Saturday, July 29, 2006

Does Cafe Noise Strengthen the Brain?

I wrote about Boing Boing the other day, and they send us another good one today. They report on Bart Kosko's new book, Noise, in which he argues that working against background noise can strengthen your mind by making you concentrate more. I am writing this from a café with classical music in the background, and conversation going on around me.

On the other hand, I heard on NPR the other day that kids who try to do homework with the television on do much worse at remembering what they have read. I listened to the NPR story as background to reading the newspaper and eating breakfast. I remember the NPR story. But I couldn't tell you what I read in the paper.
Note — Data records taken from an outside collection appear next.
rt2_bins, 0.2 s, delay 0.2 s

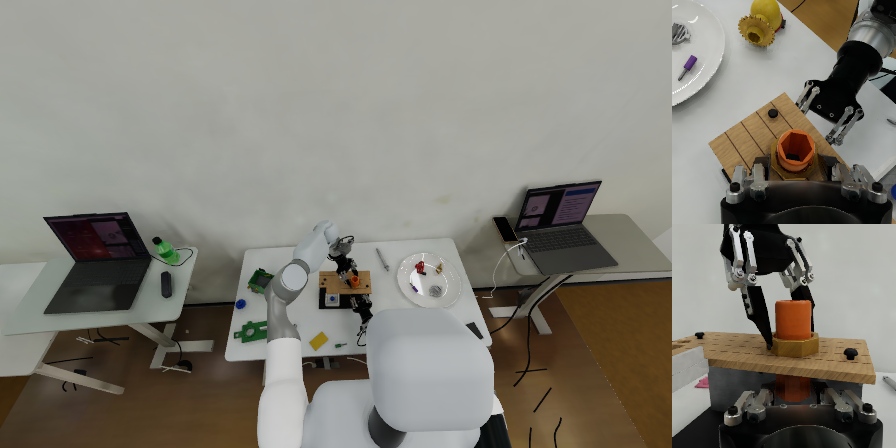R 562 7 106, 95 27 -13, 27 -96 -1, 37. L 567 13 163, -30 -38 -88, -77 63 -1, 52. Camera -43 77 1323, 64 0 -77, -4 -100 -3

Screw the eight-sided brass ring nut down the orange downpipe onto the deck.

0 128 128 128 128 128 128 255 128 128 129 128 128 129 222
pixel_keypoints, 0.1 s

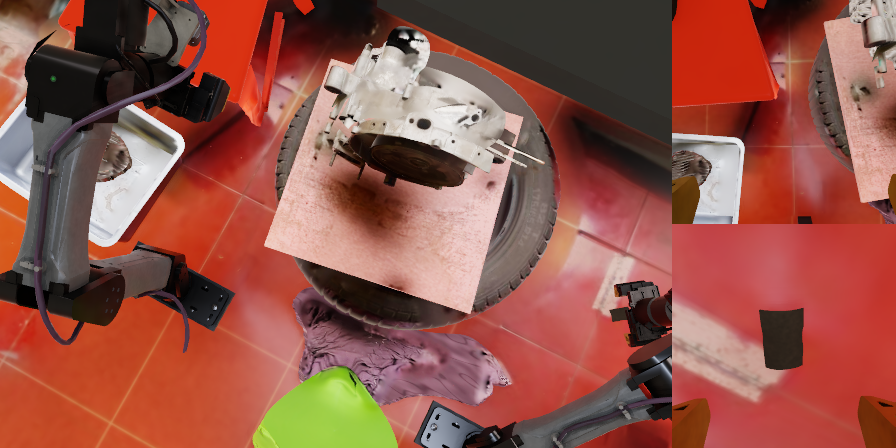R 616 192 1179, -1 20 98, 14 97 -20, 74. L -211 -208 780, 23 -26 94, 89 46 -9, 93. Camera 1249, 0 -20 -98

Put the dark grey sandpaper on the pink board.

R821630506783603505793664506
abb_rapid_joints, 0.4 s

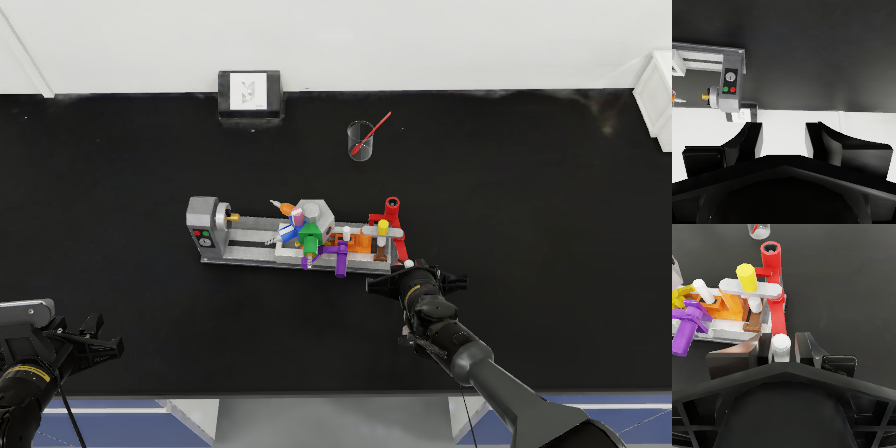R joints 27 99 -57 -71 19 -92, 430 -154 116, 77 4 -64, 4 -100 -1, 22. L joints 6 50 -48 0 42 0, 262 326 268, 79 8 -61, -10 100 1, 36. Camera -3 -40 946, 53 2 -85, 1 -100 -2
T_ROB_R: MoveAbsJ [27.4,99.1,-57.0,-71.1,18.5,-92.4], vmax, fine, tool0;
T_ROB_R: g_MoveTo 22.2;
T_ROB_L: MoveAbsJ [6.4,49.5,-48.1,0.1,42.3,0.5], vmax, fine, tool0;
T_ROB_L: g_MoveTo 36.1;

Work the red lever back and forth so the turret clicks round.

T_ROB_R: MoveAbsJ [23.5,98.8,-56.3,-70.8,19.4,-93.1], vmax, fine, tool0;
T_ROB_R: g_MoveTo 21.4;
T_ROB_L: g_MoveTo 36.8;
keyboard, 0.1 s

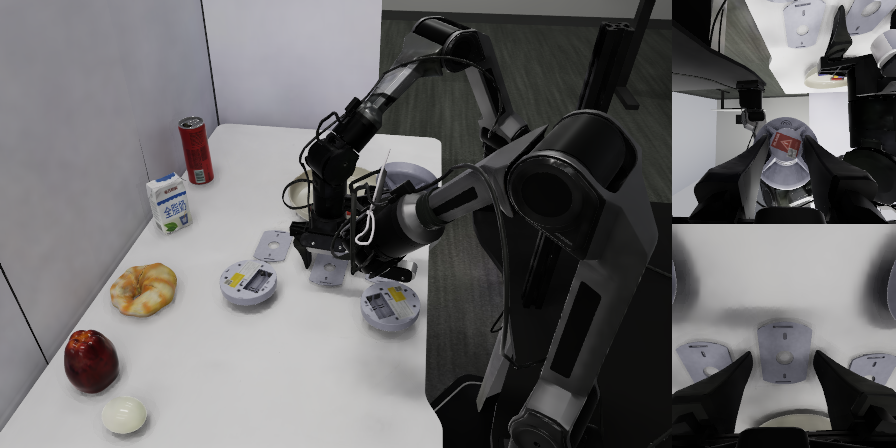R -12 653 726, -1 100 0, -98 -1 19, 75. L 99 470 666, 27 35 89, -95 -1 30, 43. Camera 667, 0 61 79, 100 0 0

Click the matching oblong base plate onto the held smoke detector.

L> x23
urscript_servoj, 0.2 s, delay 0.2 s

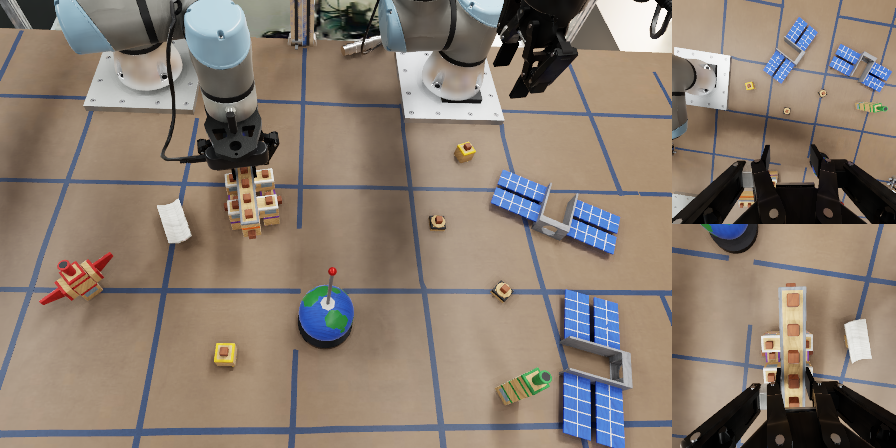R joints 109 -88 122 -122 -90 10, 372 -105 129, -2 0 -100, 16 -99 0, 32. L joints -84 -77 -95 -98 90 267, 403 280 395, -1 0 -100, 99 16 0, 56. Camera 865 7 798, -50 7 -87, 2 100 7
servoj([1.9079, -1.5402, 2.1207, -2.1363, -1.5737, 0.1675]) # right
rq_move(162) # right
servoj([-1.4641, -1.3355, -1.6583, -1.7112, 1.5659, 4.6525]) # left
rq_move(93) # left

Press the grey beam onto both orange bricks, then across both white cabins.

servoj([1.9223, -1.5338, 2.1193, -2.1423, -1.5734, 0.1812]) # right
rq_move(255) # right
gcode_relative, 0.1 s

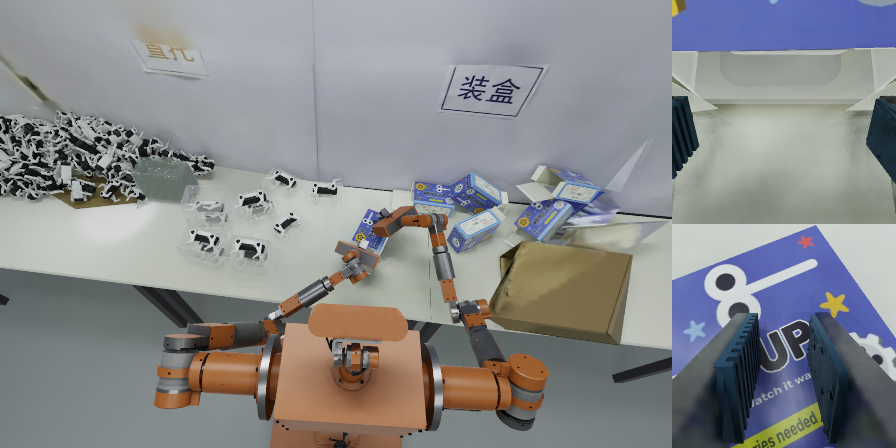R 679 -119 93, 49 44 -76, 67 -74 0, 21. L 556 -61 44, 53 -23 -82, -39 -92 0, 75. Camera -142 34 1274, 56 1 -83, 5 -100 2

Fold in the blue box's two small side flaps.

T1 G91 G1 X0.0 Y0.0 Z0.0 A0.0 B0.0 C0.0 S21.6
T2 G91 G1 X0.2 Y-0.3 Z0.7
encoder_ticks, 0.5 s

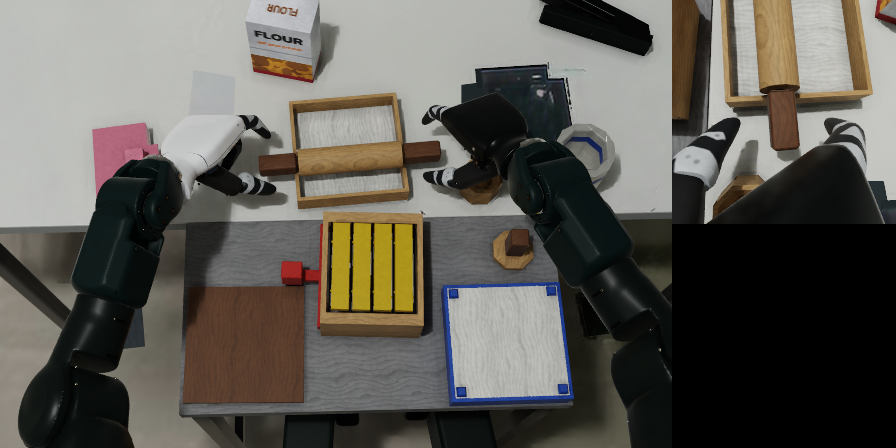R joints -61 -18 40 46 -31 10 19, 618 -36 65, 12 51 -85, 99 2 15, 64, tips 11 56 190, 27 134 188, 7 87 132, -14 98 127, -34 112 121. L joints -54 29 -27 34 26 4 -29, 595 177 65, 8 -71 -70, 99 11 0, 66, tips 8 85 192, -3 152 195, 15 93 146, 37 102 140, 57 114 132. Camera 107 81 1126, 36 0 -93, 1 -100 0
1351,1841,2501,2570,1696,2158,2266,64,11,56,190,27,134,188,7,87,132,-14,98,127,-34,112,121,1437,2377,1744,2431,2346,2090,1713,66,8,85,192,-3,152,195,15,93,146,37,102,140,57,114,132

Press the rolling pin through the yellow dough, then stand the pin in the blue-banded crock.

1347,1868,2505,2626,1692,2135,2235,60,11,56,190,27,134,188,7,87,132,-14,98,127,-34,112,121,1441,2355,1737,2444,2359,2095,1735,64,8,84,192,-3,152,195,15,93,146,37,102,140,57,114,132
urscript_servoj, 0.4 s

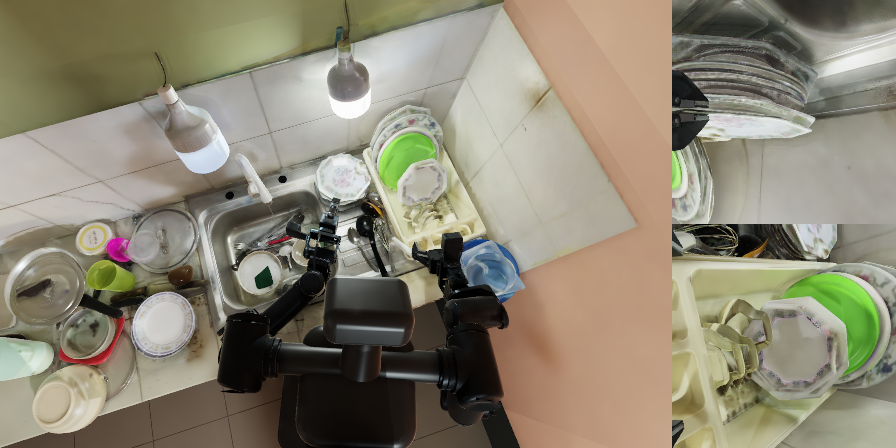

I find that I like café noise for reading and writing. I do not like television or music with words, though – it is too hard for me not to pay attention to the meaning of the words.

Of course, I am often surprised at how often people tell me about songs they really like, but they can't tell me what the words are. Sometimes they have even memorized the words enough to sing them, but have never really thought about what they mean.

So maybe I am weird. Or maybe this is another knowledge class culture detail. Cafés yes; t.v. no.

5 comments:

Mark Smith said...

I'd rather work with headphones on at work with my favorite music (iPod on random shuffle) rather than hear my co-workers.

My co-workers distract me. The music relaxes me. The music makes me more efficient than silence.

Gruntled said...

How do you concentrate on the words of your work, and not engage with the words of the songs? What part of the music are you listening to? Does it work because your shuffler only contains songs you already know?

Mark Smith said...

Um... I don't know?

Maybe it's because I grew up with lots of distractions - TV, radio on all the time, etc. I used to do homework with the stereo on.

Never had a problem tuning things out. I think it's a matter of background noise. Individual voices talking about subjects that are close to what I'm working on or what's important to me distract me. Music that has nothing to do with it is a pleasant alternative.

Gruntled said...

There may be something deep about how the brain works that I don't get here.

Mark Smith said...

Or my brain doesn't work like everybody else's.

Although most of my under-50 IT colleagues do the same thing.